The rest of this pathetic post is similarly utter ignorant nonsense babble from someone who doesn't understand the most basic concepts.
For the correct delivery of phonons to your eardrums, use Siltech Royal Signature Emperor Double Crown Loudspeaker cables. The have elegant self-shielding topology.
When they came for the communists, I said "He's next door. Take him away. Goddam commies."
How's life in the hypocrite lane?
So basically they just move opposite to the pressure gradient of the gas. Makes sense, negative mass is BS to get headlines.
You should stop worrying about big-picture stuff like 'science' and instead concentrate on reading comprehension.
In response to dude who said that theoretical physics is not science, I said science is both the positing and the empirical testing of hypotheses.
"The Alcubierre drive is a speculative idea based on a solution of Einstein's field equations in general relativity as proposed by Mexican theoretical physicist Miguel Alcubierre, by which a spacecraft could achieve apparent faster-than-light travel if a configurable energy-density field lower than that of vacuum (that is, negative mass) could be created."

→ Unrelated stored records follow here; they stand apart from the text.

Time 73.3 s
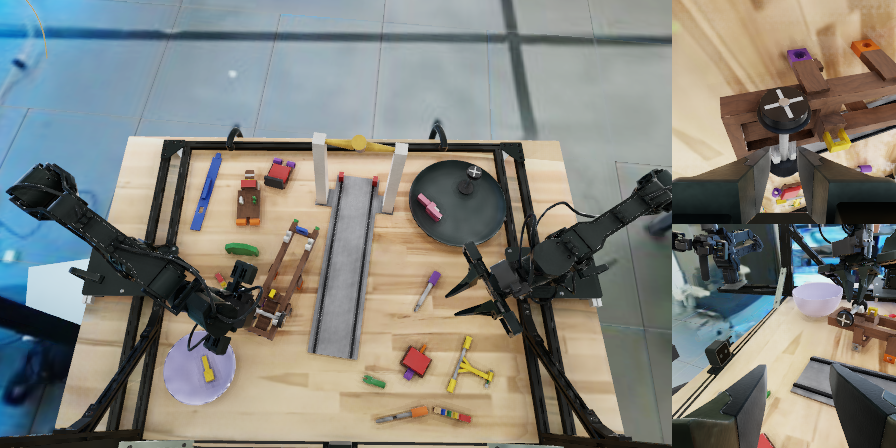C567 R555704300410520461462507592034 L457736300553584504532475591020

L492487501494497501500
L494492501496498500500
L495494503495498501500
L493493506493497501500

https://en.wikipedia.org/wiki/Alcubierre_drive
"Thus, in a very physical sense, the phonon carries (negative) mass."
https://arxiv.org/pdf/1807.08771.pdf
Big apple, new Yorik, undig it, something's unrotting in Edenmark.
You seem to have entirely missed the point what you quoted; the subject of what you quoted is not even physics. In the quote, "west wind" and "leaning" are not contextually connected. Whereas, what you replied to was referring to Newton's 3rd Law, which narrowly covers interactions between things.
And that said, yes, when you lean to the west, you do blow some wind that way.
But regardless, Newton's 3rd Law prevents cause and effect from having meaning when it comes to the action and reaction. Forces act equally due to the interaction. When you sway, and wind blows, the implication that you are swaying, and that is causing the wind to blow that is not true from a physics perspective. Perhaps it is true behaviorally, but physically it makes just as much sense to say that it was the wind pulling you over into a bend.
Interactions are guaranteed to be balanced, causality requires temporal separation and some sort of local imbalance.
Causality would be, the wind blew the tree (or the identical statement: the tree swayed in the wind) and then the tree fell down. Notice the temporal separation? Anything causal has to be over a temporal range, it can't be momentary. Whereas, the interaction between the wind and the tree is always in balance, there is no temporal component to those forces being balanced. Pushing and pulling describe the exact same thing.
This is with just two variables; in electronics it gets worse because you deal with Ohm's Law a lot, which instead of having 2 things in balance, you have 3 variables that you can measure, but that represent a single inseparable phenomena. If you think voltage and current are separate things, good luck getting transient spikes out of your circuits.
I didn't quote anything. My words were my own. You seem to have not understood them.